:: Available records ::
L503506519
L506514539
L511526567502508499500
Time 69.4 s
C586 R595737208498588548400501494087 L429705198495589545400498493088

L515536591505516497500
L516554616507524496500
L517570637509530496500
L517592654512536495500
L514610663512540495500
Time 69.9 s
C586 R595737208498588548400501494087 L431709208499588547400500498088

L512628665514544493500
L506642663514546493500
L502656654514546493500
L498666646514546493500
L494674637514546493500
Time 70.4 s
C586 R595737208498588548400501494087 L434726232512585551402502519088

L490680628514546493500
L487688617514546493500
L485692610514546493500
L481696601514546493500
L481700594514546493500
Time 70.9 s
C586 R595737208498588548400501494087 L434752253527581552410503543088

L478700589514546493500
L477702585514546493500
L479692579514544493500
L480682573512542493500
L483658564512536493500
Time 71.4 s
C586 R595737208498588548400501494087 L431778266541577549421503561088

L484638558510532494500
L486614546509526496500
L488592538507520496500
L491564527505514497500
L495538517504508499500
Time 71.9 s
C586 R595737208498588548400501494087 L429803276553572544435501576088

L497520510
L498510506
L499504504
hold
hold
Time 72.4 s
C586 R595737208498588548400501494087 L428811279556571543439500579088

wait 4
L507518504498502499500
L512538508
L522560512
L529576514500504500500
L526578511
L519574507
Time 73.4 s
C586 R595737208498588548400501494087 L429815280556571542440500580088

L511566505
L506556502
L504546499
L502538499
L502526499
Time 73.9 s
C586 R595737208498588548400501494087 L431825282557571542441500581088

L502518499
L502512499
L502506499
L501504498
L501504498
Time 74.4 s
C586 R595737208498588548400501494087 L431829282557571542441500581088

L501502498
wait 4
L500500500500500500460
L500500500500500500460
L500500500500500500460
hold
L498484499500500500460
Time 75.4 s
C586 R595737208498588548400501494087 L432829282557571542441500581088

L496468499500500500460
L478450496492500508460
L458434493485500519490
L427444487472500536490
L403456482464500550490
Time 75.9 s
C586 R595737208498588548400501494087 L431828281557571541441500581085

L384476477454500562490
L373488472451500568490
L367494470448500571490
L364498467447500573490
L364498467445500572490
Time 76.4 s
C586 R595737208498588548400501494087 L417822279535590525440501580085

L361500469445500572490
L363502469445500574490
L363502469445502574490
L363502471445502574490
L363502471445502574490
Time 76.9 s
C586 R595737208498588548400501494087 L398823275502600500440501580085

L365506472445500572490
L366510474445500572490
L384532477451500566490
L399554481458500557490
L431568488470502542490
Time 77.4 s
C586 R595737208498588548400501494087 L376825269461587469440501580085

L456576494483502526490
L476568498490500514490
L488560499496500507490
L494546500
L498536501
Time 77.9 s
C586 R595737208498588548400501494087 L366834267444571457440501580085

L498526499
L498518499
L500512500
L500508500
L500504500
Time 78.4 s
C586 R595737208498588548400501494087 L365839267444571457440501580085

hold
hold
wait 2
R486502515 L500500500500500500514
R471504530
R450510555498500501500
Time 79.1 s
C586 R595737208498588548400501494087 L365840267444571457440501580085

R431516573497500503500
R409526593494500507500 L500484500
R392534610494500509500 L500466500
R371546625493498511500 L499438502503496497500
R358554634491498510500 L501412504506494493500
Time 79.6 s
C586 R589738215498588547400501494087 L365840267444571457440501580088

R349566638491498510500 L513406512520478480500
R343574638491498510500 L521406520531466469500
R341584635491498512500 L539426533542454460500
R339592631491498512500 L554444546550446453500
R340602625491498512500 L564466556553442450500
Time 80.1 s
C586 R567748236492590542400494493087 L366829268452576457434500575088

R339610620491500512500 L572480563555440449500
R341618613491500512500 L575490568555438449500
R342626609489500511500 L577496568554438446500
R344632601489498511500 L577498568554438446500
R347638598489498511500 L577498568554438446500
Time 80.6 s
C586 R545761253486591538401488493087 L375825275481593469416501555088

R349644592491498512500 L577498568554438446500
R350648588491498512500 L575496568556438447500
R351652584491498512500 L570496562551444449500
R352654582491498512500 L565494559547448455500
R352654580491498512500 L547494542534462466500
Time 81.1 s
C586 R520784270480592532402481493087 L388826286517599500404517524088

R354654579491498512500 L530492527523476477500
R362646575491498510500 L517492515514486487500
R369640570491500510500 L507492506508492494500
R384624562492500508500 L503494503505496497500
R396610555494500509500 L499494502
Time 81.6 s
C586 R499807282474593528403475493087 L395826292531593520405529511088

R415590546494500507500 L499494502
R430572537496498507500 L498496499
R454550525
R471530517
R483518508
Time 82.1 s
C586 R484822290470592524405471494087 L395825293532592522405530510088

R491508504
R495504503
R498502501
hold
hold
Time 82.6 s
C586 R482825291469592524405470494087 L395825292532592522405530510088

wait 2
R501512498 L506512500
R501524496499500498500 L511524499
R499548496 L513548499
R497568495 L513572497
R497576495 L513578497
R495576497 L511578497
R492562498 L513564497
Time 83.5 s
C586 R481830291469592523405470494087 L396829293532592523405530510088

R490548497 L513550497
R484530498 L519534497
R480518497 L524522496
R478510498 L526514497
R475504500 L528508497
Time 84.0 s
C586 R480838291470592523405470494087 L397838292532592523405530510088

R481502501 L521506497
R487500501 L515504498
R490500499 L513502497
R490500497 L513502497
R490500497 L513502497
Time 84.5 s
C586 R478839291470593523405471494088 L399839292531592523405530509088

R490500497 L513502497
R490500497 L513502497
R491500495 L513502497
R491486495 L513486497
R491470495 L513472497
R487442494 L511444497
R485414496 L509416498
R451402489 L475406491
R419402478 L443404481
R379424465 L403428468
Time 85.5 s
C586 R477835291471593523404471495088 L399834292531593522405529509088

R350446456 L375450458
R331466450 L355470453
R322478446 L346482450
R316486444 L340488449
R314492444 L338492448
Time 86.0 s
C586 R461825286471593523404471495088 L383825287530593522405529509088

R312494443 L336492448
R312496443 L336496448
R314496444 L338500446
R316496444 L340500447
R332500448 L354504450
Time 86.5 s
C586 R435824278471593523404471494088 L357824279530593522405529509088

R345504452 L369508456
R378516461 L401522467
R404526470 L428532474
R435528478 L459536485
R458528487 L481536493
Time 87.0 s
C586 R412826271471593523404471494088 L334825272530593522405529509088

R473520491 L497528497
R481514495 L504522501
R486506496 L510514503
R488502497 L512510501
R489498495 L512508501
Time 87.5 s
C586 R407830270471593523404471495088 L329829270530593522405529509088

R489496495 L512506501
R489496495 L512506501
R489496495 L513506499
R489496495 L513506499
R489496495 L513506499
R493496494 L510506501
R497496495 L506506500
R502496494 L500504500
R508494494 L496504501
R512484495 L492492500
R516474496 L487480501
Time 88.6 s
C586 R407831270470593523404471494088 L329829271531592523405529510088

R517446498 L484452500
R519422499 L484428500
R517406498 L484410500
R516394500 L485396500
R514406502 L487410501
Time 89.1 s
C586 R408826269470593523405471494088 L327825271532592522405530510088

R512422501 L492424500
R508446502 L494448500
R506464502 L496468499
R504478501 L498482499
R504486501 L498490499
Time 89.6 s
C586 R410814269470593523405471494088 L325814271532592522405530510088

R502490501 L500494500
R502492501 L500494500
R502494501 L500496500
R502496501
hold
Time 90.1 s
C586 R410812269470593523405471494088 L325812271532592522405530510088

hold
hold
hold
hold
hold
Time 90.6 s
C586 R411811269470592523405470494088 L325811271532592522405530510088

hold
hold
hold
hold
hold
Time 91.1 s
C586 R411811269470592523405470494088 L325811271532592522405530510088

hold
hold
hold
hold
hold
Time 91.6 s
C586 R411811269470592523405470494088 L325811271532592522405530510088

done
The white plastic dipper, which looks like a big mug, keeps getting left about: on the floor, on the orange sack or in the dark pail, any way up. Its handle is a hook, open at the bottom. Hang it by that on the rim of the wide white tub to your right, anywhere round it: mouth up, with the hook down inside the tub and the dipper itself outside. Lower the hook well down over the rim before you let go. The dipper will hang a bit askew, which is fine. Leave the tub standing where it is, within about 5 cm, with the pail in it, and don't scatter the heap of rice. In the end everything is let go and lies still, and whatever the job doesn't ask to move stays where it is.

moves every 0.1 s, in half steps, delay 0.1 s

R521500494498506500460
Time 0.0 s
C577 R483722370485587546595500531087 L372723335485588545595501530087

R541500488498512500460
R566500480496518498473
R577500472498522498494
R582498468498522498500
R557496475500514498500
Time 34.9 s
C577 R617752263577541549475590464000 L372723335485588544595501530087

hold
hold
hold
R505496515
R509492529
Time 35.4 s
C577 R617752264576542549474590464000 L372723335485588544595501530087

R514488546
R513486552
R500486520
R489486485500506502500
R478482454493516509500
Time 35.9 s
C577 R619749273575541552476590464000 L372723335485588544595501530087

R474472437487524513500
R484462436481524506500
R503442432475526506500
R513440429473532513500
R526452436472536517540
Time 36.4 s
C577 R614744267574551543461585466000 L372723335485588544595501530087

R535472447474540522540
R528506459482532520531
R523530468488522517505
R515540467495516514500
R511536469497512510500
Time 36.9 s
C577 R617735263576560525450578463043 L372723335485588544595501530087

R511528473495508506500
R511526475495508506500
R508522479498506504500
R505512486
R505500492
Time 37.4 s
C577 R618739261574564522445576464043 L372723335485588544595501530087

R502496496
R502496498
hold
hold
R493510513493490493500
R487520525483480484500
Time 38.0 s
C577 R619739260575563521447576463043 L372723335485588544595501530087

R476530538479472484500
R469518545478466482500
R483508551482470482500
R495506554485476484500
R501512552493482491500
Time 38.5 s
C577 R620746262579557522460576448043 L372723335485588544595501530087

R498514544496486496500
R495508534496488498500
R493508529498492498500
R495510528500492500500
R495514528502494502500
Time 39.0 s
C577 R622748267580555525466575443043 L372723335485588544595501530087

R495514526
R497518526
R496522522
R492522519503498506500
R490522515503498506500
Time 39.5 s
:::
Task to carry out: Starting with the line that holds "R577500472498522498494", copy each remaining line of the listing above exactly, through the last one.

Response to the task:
R577500472498522498494
R582498468498522498500
R557496475500514498500
Time 34.9 s
C577 R617752263577541549475590464000 L372723335485588544595501530087

hold
hold
hold
R505496515
R509492529
Time 35.4 s
C577 R617752264576542549474590464000 L372723335485588544595501530087

R514488546
R513486552
R500486520
R489486485500506502500
R478482454493516509500
Time 35.9 s
C577 R619749273575541552476590464000 L372723335485588544595501530087

R474472437487524513500
R484462436481524506500
R503442432475526506500
R513440429473532513500
R526452436472536517540
Time 36.4 s
C577 R614744267574551543461585466000 L372723335485588544595501530087

R535472447474540522540
R528506459482532520531
R523530468488522517505
R515540467495516514500
R511536469497512510500
Time 36.9 s
C577 R617735263576560525450578463043 L372723335485588544595501530087

R511528473495508506500
R511526475495508506500
R508522479498506504500
R505512486
R505500492
Time 37.4 s
C577 R618739261574564522445576464043 L372723335485588544595501530087

R502496496
R502496498
hold
hold
R493510513493490493500
R487520525483480484500
Time 38.0 s
C577 R619739260575563521447576463043 L372723335485588544595501530087

R476530538479472484500
R469518545478466482500
R483508551482470482500
R495506554485476484500
R501512552493482491500
Time 38.5 s
C577 R620746262579557522460576448043 L372723335485588544595501530087

R498514544496486496500
R495508534496488498500
R493508529498492498500
R495510528500492500500
R495514528502494502500
Time 39.0 s
C577 R622748267580555525466575443043 L372723335485588544595501530087

R495514526
R497518526
R496522522
R492522519503498506500
R490522515503498506500
Time 39.5 s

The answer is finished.